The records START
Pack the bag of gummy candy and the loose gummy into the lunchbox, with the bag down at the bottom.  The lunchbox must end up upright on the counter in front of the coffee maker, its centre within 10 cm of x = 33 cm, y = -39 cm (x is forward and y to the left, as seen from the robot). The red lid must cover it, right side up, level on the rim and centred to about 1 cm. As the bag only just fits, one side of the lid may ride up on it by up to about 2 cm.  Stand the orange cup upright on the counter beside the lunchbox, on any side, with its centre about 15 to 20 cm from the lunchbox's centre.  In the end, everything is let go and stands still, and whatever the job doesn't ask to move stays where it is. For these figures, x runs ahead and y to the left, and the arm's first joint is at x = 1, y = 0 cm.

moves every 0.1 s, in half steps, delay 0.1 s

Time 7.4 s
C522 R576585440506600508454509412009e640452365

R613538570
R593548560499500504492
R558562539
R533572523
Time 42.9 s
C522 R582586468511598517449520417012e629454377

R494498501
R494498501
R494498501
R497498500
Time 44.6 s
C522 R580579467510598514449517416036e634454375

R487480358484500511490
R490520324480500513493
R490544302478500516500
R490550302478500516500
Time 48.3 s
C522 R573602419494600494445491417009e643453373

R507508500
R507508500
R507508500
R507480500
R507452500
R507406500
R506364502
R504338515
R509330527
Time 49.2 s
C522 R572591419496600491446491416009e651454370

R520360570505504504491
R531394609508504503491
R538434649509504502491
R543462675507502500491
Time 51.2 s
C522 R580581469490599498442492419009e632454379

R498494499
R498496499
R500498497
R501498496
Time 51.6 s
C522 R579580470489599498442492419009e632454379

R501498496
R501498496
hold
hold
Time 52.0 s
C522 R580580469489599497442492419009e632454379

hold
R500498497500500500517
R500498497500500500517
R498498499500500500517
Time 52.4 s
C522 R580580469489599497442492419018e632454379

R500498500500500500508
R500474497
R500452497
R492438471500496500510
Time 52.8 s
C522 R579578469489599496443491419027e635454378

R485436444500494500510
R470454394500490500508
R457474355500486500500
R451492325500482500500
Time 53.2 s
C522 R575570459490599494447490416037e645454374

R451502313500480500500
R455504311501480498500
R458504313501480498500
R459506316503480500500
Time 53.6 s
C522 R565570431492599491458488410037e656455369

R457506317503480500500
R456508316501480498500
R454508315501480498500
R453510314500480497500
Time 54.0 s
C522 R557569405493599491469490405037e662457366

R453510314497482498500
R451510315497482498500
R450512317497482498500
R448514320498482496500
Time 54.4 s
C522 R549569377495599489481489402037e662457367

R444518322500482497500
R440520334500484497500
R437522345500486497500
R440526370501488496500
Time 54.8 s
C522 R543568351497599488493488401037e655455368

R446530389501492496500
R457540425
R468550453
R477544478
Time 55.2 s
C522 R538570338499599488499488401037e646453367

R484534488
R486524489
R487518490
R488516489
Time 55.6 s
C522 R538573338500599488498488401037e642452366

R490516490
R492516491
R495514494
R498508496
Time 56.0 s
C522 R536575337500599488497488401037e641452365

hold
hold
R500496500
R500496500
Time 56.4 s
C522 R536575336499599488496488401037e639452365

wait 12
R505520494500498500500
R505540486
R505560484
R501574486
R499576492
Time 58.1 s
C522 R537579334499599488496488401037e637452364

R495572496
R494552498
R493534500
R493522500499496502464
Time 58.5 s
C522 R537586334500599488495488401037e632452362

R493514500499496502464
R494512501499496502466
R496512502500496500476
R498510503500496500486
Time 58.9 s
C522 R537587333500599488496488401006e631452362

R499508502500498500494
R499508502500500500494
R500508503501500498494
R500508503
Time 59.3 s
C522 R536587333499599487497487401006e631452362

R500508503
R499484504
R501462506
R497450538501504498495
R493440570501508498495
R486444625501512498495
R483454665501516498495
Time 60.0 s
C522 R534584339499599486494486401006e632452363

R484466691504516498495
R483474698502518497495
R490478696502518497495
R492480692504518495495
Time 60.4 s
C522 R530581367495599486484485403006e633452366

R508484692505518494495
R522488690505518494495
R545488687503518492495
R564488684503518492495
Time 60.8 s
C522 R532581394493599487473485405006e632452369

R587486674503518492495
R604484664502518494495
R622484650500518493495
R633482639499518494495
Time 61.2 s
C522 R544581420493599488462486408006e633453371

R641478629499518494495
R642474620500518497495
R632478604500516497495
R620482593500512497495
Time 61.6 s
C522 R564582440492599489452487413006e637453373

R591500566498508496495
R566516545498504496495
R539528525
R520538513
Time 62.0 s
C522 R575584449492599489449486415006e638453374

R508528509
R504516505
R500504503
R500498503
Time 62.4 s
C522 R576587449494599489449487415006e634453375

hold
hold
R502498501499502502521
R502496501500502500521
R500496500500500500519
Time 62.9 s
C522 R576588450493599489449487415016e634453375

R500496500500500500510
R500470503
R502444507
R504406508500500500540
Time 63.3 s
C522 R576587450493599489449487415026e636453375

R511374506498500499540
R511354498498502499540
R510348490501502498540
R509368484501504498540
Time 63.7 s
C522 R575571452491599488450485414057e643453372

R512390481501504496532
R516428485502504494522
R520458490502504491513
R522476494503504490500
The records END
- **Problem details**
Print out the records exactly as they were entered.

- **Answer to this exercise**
Pack the bag of gummy candy and the loose gummy into the lunchbox, with the bag down at the bottom.  The lunchbox must end up upright on the counter in front of the coffee maker, its centre within 10 cm of x = 33 cm, y = -39 cm (x is forward and y to the left, as seen from the robot). The red lid must cover it, right side up, level on the rim and centred to about 1 cm. As the bag only just fits, one side of the lid may ride up on it by up to about 2 cm.  Stand the orange cup upright on the counter beside the lunchbox, on any side, with its centre about 15 to 20 cm from the lunchbox's centre.  In the end, everything is let go and stands still, and whatever the job doesn't ask to move stays where it is. For these figures, x runs ahead and y to the left, and the arm's first joint is at x = 1, y = 0 cm.

moves every 0.1 s, in half steps, delay 0.1 s

Time 7.4 s
C522 R576585440506600508454509412009e640452365

R613538570
R593548560499500504492
R558562539
R533572523
Time 42.9 s
C522 R582586468511598517449520417012e629454377

R494498501
R494498501
R494498501
R497498500
Time 44.6 s
C522 R580579467510598514449517416036e634454375

R487480358484500511490
R490520324480500513493
R490544302478500516500
R490550302478500516500
Time 48.3 s
C522 R573602419494600494445491417009e643453373

R507508500
R507508500
R507508500
R507480500
R507452500
R507406500
R506364502
R504338515
R509330527
Time 49.2 s
C522 R572591419496600491446491416009e651454370

R520360570505504504491
R531394609508504503491
R538434649509504502491
R543462675507502500491
Time 51.2 s
C522 R580581469490599498442492419009e632454379

R498494499
R498496499
R500498497
R501498496
Time 51.6 s
C522 R579580470489599498442492419009e632454379

R501498496
R501498496
hold
hold
Time 52.0 s
C522 R580580469489599497442492419009e632454379

hold
R500498497500500500517
R500498497500500500517
R498498499500500500517
Time 52.4 s
C522 R580580469489599497442492419018e632454379

R500498500500500500508
R500474497
R500452497
R492438471500496500510
Time 52.8 s
C522 R579578469489599496443491419027e635454378

R485436444500494500510
R470454394500490500508
R457474355500486500500
R451492325500482500500
Time 53.2 s
C522 R575570459490599494447490416037e645454374

R451502313500480500500
R455504311501480498500
R458504313501480498500
R459506316503480500500
Time 53.6 s
C522 R565570431492599491458488410037e656455369

R457506317503480500500
R456508316501480498500
R454508315501480498500
R453510314500480497500
Time 54.0 s
C522 R557569405493599491469490405037e662457366

R453510314497482498500
R451510315497482498500
R450512317497482498500
R448514320498482496500
Time 54.4 s
C522 R549569377495599489481489402037e662457367

R444518322500482497500
R440520334500484497500
R437522345500486497500
R440526370501488496500
Time 54.8 s
C522 R543568351497599488493488401037e655455368

R446530389501492496500
R457540425
R468550453
R477544478
Time 55.2 s
C522 R538570338499599488499488401037e646453367

R484534488
R486524489
R487518490
R488516489
Time 55.6 s
C522 R538573338500599488498488401037e642452366

R490516490
R492516491
R495514494
R498508496
Time 56.0 s
C522 R536575337500599488497488401037e641452365

hold
hold
R500496500
R500496500
Time 56.4 s
C522 R536575336499599488496488401037e639452365

wait 12
R505520494500498500500
R505540486
R505560484
R501574486
R499576492
Time 58.1 s
C522 R537579334499599488496488401037e637452364

R495572496
R494552498
R493534500
R493522500499496502464
Time 58.5 s
C522 R537586334500599488495488401037e632452362

R493514500499496502464
R494512501499496502466
R496512502500496500476
R498510503500496500486
Time 58.9 s
C522 R537587333500599488496488401006e631452362

R499508502500498500494
R499508502500500500494
R500508503501500498494
R500508503
Time 59.3 s
C522 R536587333499599487497487401006e631452362

R500508503
R499484504
R501462506
R497450538501504498495
R493440570501508498495
R486444625501512498495
R483454665501516498495
Time 60.0 s
C522 R534584339499599486494486401006e632452363

R484466691504516498495
R483474698502518497495
R490478696502518497495
R492480692504518495495
Time 60.4 s
C522 R530581367495599486484485403006e633452366

R508484692505518494495
R522488690505518494495
R545488687503518492495
R564488684503518492495
Time 60.8 s
C522 R532581394493599487473485405006e632452369

R587486674503518492495
R604484664502518494495
R622484650500518493495
R633482639499518494495
Time 61.2 s
C522 R544581420493599488462486408006e633453371

R641478629499518494495
R642474620500518497495
R632478604500516497495
R620482593500512497495
Time 61.6 s
C522 R564582440492599489452487413006e637453373

R591500566498508496495
R566516545498504496495
R539528525
R520538513
Time 62.0 s
C522 R575584449492599489449486415006e638453374

R508528509
R504516505
R500504503
R500498503
Time 62.4 s
C522 R576587449494599489449487415006e634453375

hold
hold
R502498501499502502521
R502496501500502500521
R500496500500500500519
Time 62.9 s
C522 R576588450493599489449487415016e634453375

R500496500500500500510
R500470503
R502444507
R504406508500500500540
Time 63.3 s
C522 R576587450493599489449487415026e636453375

R511374506498500499540
R511354498498502499540
R510348490501502498540
R509368484501504498540
Time 63.7 s
C522 R575571452491599488450485414057e643453372

R512390481501504496532
R516428485502504494522
R520458490502504491513
R522476494503504490500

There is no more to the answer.